Все так же кутаясь в плащ и надвинув капюшон, Лекс отправился в тыл. Шел быстро, не останавливаясь. Чтобы не встретиться с патрулем, который потребует назваться и предъявить ночной пропуск, двигался не по дороге и не по улицам, а через развалины. Из них теперь состоял весь город. Уцелевшие дома попадались редко.
Вели Бланка умело. Обнаружить слежку он так и не смог. Но что она есть, не сомневался.
Из-за петляний по пепелищам Лекс добирался до Николаевской казармы целый час.
Там обретался второй фактор, сделавший возможным сегодняшнее предприятие. Арчибальд Финк — идеальная мишень для подозрений: англоязычный, прыткий, примерно такого же роста и комплекции.
Только сегодня наконец совпало, что идет сильный дождь, а Финк дежурит в лазарете на Южной стороне.
Лекс заглянул в операционную, кивнул склонившемуся над раненым американцу. Тот приветливо заулыбался, показал, что скоро заканчивает.
Сели рядом. Закурили. Как все самодовольные люди, Финк больше всего любил поговорить о себе и своих жизненных планах. Такому человеку довольно задать какой-нибудь вопрос про его дела и потом можно долго молчать, только поддакивать.
— Отчего вы не поступили врачом в британскую армию? Не было бы трудностей с языком.
— Многие об этом спрашивают, — засмеялся Финк. — Это они еще не знают, что я прошел дополнительный курс полевой хирургии в Оксфорде. От русских сие обстоятельство я утаиваю, не то они с их византийской подозрительностью еще вообразят, будто я английский шпион. Вам-то могу рассказать, вы настоящий космополит. Кстати говоря, где вы научились английскому? Выговор прямо оксфордский.
Итонский, мысленно поправил Лекс. На вопрос можно было не отвечать. Американец уже рассказывал дальше.

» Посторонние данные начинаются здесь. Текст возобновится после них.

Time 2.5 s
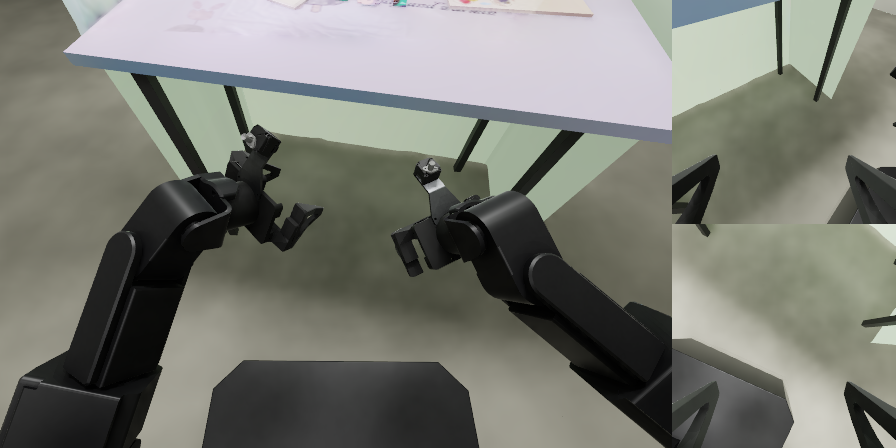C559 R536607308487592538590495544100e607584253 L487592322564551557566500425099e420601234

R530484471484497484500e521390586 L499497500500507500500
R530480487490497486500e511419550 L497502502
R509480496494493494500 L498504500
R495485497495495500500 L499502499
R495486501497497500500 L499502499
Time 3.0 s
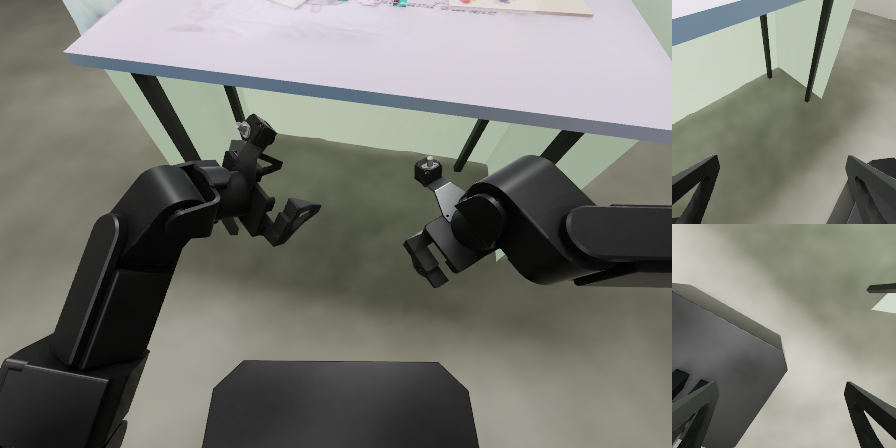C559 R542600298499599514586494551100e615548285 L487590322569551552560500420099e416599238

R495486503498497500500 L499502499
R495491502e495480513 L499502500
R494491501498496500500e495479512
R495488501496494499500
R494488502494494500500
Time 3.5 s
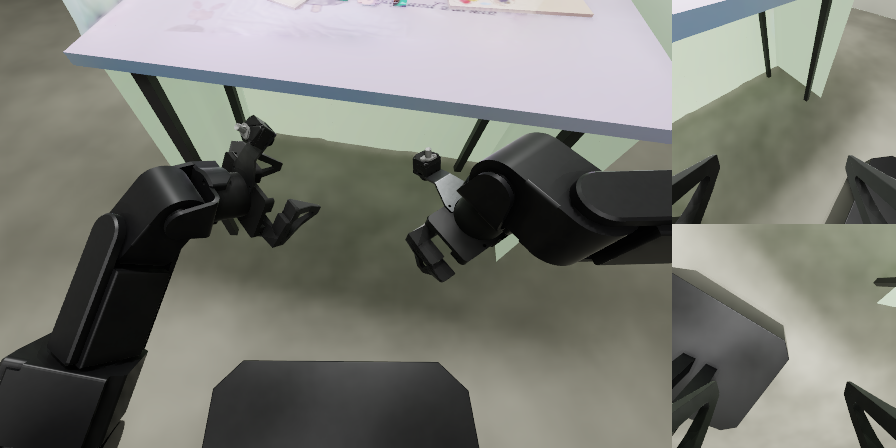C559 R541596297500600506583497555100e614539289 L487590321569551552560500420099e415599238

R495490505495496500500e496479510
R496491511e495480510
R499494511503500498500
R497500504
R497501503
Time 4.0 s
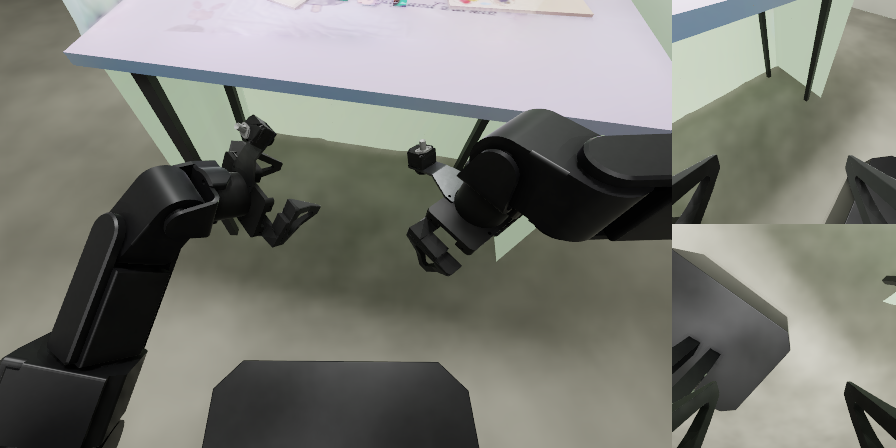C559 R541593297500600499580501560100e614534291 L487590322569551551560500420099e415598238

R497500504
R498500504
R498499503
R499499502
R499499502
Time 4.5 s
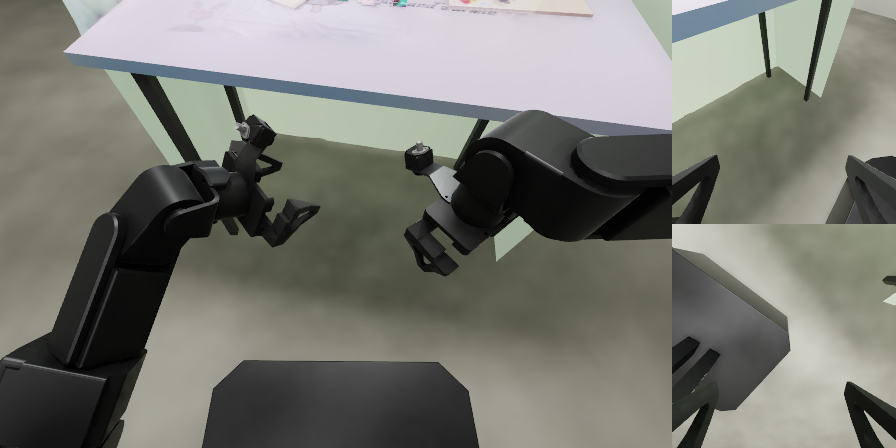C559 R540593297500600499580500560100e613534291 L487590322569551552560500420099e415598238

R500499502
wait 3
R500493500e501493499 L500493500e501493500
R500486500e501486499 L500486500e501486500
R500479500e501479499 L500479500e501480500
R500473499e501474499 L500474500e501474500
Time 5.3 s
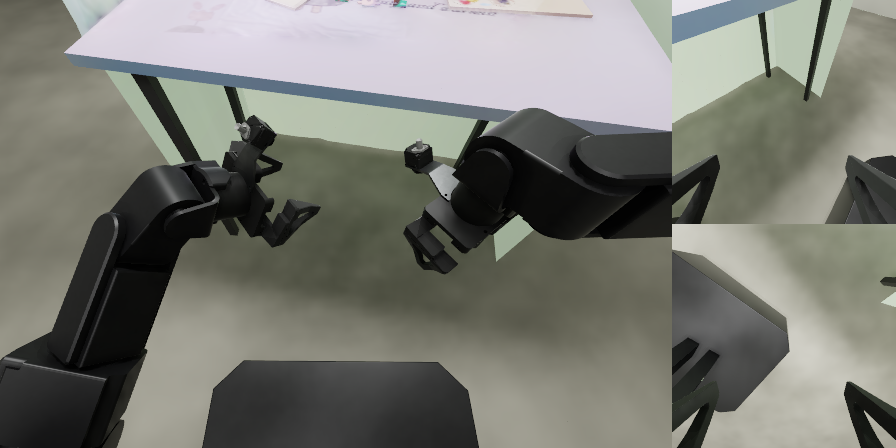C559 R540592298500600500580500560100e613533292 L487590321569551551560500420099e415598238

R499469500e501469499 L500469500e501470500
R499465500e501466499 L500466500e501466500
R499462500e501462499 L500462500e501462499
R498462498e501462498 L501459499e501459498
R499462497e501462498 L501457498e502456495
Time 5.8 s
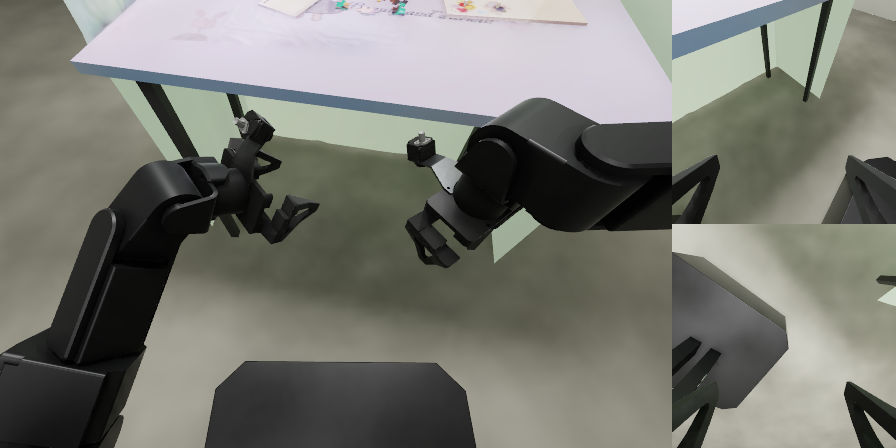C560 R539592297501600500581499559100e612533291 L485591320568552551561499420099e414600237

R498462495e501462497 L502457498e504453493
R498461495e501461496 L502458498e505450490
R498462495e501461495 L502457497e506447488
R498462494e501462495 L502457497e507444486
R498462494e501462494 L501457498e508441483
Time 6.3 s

— Понимаете, у англичан хватает собственных хирургов. А здесь я в среднем делаю по двадцать операций в день. Очень надеюсь, что случится большое сражение или генеральная бомбардировка. Тогда работы будет еще больше. Если война продлится полгода, у меня в послужном списке накопится три или четыре тысячи операций!
— Ммм? — изобразил заинтересованность Бланк.

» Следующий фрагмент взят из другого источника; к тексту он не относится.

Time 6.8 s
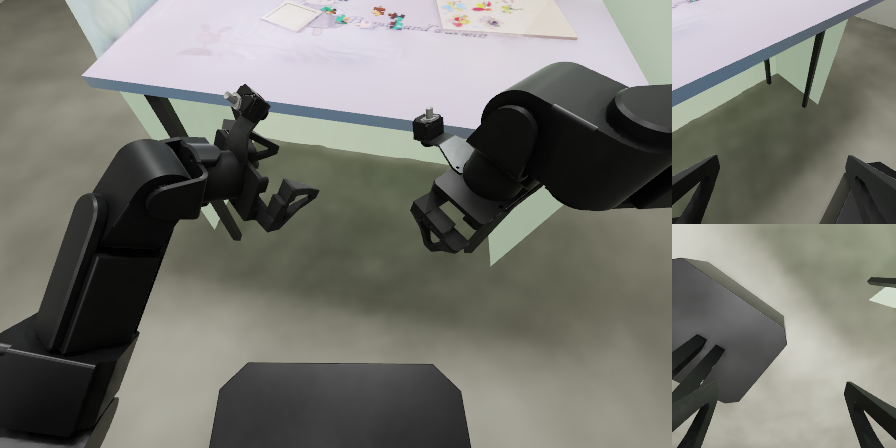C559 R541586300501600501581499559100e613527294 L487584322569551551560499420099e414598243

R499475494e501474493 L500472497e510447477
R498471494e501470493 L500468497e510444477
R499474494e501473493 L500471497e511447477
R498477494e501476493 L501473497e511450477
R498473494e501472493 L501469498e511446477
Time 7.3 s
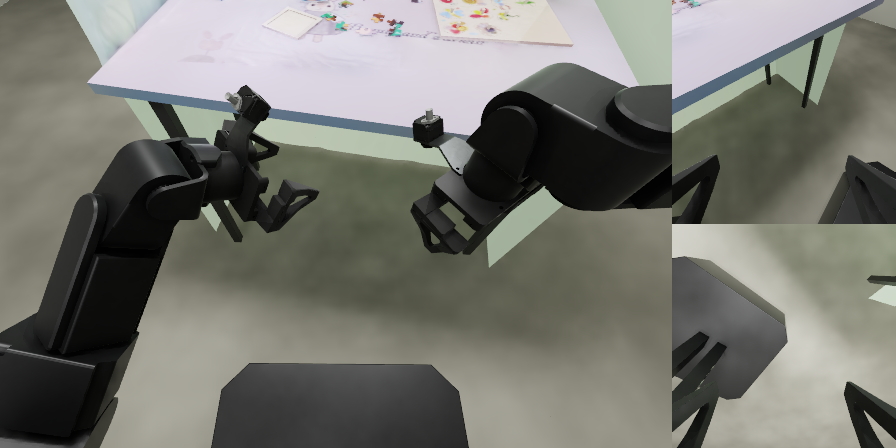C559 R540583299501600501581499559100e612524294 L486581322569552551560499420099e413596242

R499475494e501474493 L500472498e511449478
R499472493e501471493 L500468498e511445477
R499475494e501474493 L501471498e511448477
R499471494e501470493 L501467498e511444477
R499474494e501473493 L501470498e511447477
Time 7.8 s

— Каждую я для памяти записываю в тетрадь. Вот, видите? — Финк достал тетрадку. — «A. r. f.» — amputation of right forearm[8], «P.b.w.a.» — penetrating bayonet wound of abdomen[9], и так далее. А в конце дня получаю в канцелярии подтверждающий документ. Когда я вернусь, во всей Америке не сыщется хирурга с таким опытом. Раньше я был счастлив, зарабатывая двадцать долларов в неделю. А теперь легко добуду место, приносящее в десять раз больше!

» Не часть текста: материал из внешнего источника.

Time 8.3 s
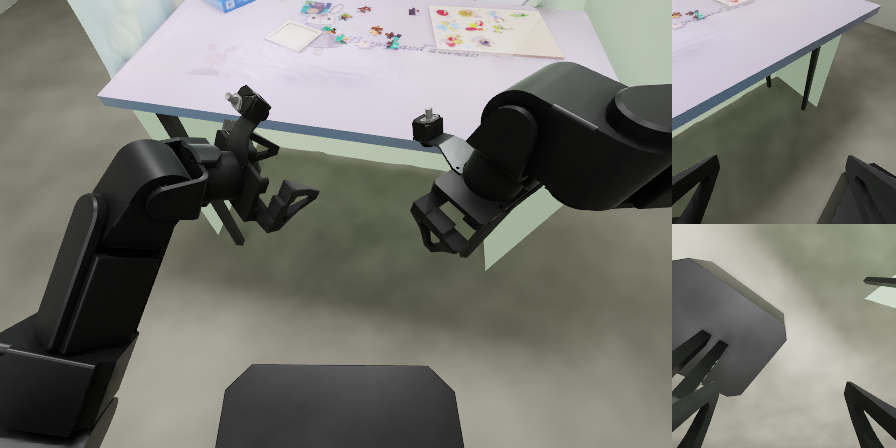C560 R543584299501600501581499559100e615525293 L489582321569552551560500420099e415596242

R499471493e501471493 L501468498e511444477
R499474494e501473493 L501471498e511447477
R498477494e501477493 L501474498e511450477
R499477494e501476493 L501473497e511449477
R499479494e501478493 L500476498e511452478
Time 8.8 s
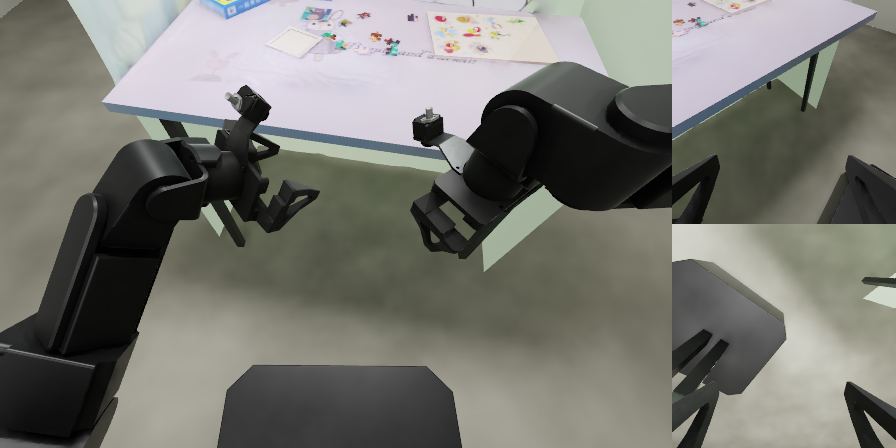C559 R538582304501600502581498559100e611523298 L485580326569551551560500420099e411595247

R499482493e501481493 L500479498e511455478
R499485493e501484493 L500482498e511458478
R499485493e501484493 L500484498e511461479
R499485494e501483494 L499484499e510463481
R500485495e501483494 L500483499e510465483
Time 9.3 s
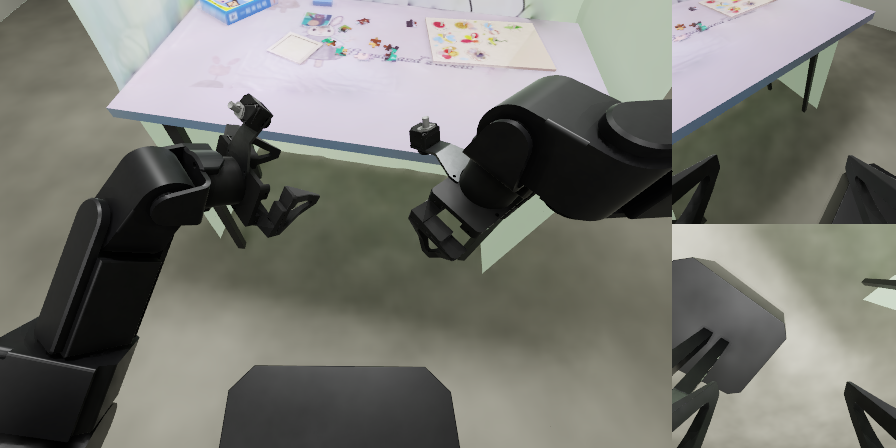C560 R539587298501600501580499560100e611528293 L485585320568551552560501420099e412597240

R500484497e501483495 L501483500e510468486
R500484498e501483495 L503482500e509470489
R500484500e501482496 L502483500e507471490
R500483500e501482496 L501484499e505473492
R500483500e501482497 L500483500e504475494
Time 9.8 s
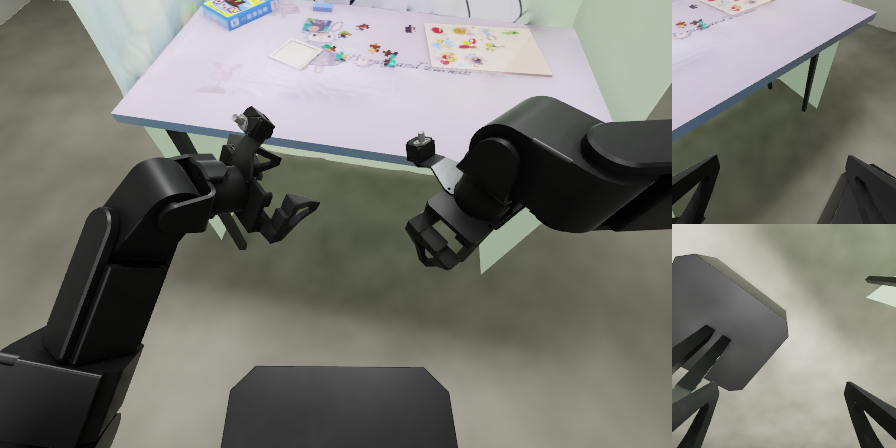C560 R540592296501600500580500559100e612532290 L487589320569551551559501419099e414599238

Слушая жизнерадостную болтовню американца, Бланк ждал, когда начнется настоящая гроза. Наконец оконное стекло побелело от вспышки. По стеклу заколотил ливень.
— Проклятье, — обеспокоился Финк. — Как же я буду добираться? Плыть на лодке, потом идти пешком. Вымокнешь до нитки. У меня есть зонт, но при таком ветре от него никакого проку.
— Берите мой плащ. Мне он не нужен. Сегодня я заночую здесь, у знакомого инженера. После как-нибудь отдадите. Не к спеху, у меня есть запасной.
Врач ужасно обрадовался и стал немедленно собираться, пока барон не передумал. Лекс заботливо опустил ему капюшон пониже, пожелал счастливого пути.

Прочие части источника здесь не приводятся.